I haven’t mentioned the $4.5 trillion in tax increases in the bill. Many of these are regrettable—like new taxes on graduate students and medical expenses—and if included in the final bill they should be reversed. But Republicans had to grab at lots of ideas to finance their giveaways to the rich, and some are worth keeping, like capping the mortgage interest deduction and the deductibility of interest for corporations. You can design a different tax code that is more progressive, tweaking some pieces and retaining others, and still have that $3 trillion to put toward new programs.

In some cases, that might mean higher taxes for non-rich Americans. But if that’s the price for a progressive agenda, it’s a better position than the status quo politically, especially if those non-rich Americans get something tangible for their money. As Business Insider’s Josh Barro explains, “Because the GOP plan expands the base of taxable middle-class income, and because its tax cuts for the rich are so transparently indefensible, it will put Democrats in a better position in the future to argue for taxing the right things at the right rates.” Republicans are doing the dirty work of repealing some deductions, and that money can finally be put to better use.

Virtually every presidential campaign of the past three decades puts out a tax plan. The difference here is that candidates can now focus on that $3 trillion in giveaways to the wealthy, while pocketing the unwise deductions Republicans already swept away. With Republicans slashing taxes so irresponsibly and in such an unpopular manner, the next Democratic leader can simply call to “repeal the Trump tax cuts,” and transfer the windfall to worthwhile initiatives.
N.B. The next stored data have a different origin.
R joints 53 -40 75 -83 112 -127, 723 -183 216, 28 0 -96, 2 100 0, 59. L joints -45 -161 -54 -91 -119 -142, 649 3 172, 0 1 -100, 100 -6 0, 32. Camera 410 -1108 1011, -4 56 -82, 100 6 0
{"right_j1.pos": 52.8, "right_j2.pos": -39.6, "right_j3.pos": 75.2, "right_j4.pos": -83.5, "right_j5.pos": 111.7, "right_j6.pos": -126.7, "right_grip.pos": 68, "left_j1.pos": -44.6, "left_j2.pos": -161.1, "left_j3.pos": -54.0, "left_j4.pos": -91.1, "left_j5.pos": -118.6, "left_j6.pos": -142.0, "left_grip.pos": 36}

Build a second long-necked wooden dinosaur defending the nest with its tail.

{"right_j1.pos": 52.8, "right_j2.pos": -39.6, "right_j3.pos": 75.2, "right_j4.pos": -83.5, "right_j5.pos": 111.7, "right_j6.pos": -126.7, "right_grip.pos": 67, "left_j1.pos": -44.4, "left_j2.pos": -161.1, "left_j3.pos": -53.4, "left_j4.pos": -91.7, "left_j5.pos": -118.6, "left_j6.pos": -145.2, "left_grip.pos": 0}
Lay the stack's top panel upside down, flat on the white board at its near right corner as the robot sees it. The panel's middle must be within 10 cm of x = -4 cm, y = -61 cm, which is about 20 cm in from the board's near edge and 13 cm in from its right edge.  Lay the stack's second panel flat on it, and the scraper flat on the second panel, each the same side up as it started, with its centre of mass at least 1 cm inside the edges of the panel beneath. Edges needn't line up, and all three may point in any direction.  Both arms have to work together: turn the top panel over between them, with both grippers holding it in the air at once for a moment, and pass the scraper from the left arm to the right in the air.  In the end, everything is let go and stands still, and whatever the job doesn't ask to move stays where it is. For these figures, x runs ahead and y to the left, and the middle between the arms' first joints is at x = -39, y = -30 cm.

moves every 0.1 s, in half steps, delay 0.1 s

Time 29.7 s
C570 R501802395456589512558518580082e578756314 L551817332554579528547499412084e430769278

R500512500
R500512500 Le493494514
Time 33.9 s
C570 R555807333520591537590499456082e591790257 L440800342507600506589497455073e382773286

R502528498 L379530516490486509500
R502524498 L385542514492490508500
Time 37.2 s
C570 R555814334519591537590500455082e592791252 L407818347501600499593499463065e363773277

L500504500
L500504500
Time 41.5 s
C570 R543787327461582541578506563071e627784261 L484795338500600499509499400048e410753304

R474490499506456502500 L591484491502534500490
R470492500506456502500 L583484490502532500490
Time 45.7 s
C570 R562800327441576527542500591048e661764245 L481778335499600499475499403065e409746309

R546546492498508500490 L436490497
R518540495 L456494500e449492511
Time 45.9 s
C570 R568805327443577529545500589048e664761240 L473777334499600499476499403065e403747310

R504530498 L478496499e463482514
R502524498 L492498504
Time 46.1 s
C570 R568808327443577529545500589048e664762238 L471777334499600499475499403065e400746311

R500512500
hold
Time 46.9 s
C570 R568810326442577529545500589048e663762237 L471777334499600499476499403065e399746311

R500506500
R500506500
Unfortunately, when Democrats get into power they suddenly get cold feet about repealing their predecessors’ bills. Take the Bush tax cuts, which also tilted toward the rich. President Barack Obama and Democrats in Congress had a golden opportunity to repeal those tax cuts twice and put the money toward new priorities. The key provisions were on the verge of expiring in 2010 and 2012. But Democrats first extended them and then made permanent all but the rates at the very top, squandering the opportunity. The inheritance tax today is lower than it was before the Bush plan.
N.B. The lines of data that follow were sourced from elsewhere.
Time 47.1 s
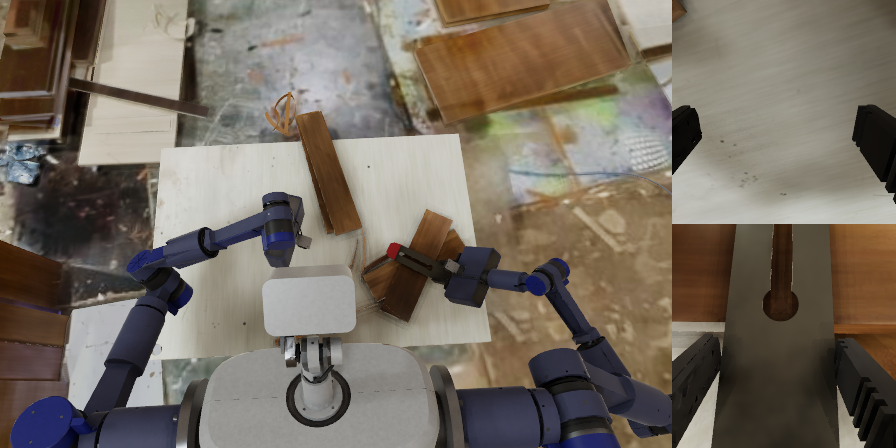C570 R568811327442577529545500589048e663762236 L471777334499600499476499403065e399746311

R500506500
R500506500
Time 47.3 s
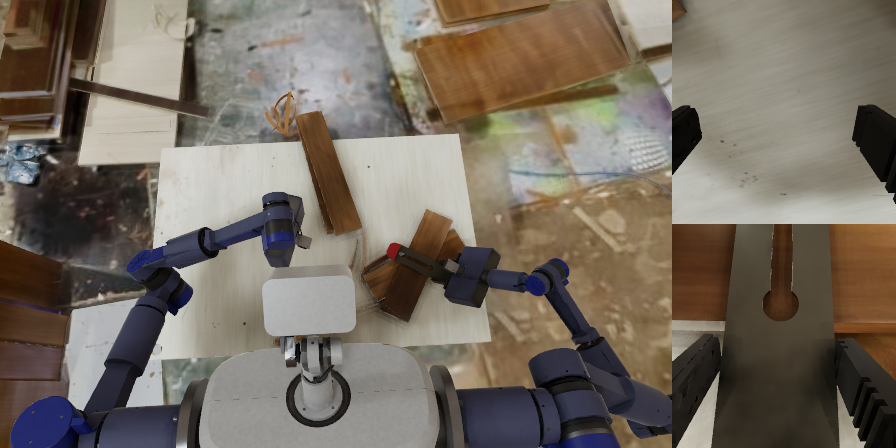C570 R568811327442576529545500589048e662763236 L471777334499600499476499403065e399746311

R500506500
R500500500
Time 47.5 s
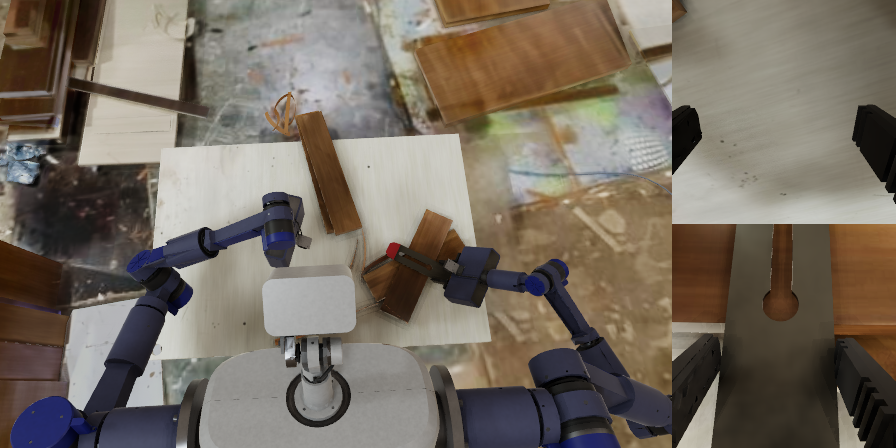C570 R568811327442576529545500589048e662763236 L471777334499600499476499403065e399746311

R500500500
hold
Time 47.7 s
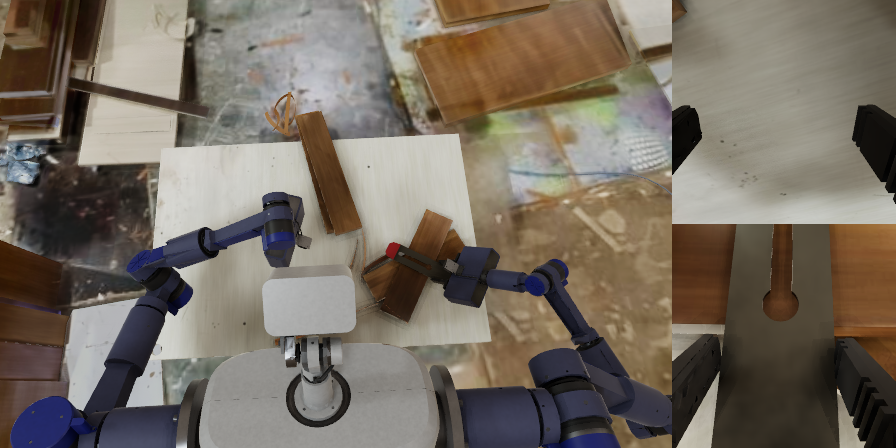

There are some caveats to the story. It would have been unwise to increase taxes as the economy recovered, though if those taxes were funneled into direct spending, the effect on the economy would be unchanged. The 2012 deal came when Republicans controlled the House, so Democrats needed to compromise. And most important, there were desirable middle-class tax cuts embedded in the Bush plan.

But the Trump tax cuts have no such distinction, as $3 trillion goes almost entirely to the wealthiest among us. And our politics have changed. The left wants bold ideas and new programs to solve the nagging problems that have decimated the middle class. They won’t settle for partial repeal. The Trump debacle offers a window of opportunity, but only if Democrats can identify and take advantage of it.